Fighting Car Scams With The CARS Rule

By Selen Ozturk




This article courtesy Ethnic Media Services

The risk of getting scammed when buying a car – the highest purchase many consumers make short of a house – can be as stressful as the risk of a pile-up commute.

The risk of getting scammed when buying a car – the highest purchase many consumers make short of a house – can be as stressful as the risk of a pile-up commute.

At a Friday, December 15 briefing hosted by Ethnic Media Services and the Federal Trade Commission, FTC officials explained how the agency’s Combating Auto Retail Scams (CARS) Rule, requiring transparency from car dealers, will protect buyers from auto scams.
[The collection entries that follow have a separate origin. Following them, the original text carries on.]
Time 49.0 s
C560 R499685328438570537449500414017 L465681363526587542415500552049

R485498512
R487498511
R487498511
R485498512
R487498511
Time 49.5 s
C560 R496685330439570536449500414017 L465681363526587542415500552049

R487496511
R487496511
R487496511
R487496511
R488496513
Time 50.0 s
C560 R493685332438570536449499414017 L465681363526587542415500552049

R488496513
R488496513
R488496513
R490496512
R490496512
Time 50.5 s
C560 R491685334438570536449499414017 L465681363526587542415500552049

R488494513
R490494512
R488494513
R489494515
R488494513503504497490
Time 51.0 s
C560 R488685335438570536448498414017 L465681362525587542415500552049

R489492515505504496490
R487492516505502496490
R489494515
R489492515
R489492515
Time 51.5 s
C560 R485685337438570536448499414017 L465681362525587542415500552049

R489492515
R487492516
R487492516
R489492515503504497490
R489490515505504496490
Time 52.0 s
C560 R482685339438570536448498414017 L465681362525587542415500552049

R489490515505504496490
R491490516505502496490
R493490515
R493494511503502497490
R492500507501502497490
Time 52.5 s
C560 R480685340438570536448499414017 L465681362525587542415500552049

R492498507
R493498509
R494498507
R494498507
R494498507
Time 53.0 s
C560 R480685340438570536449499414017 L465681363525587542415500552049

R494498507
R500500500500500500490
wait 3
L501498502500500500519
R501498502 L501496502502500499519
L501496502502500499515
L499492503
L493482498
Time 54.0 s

What Is CARS And Who’s Affected?

Malini Mithal, associate director of the FTC Division of Financial Practices said the CARS Rule, announced by the FTC last week, combats two main scams that car buyers experience: bait-and-switch tactics, “where dealers advertise a low price to bring you to the lot, but after you spend hours there you learn that the car is way more expensive than what was advertised,” and junk fees, which are charges hidden by long, complicated auto contracts.

CARS – taking effect July 30, 2024 – will save car buyers facing these tactics an estimated $3.4 billion and 72 million hours a year, she explained. “The rule especially helps honest car dealers who will be able to compete on a level playing field; they won’t have to worry about losing business to a competitor pretending to have a lower price to lure consumers onto their lot, but then charging much more once the consumer gets there.”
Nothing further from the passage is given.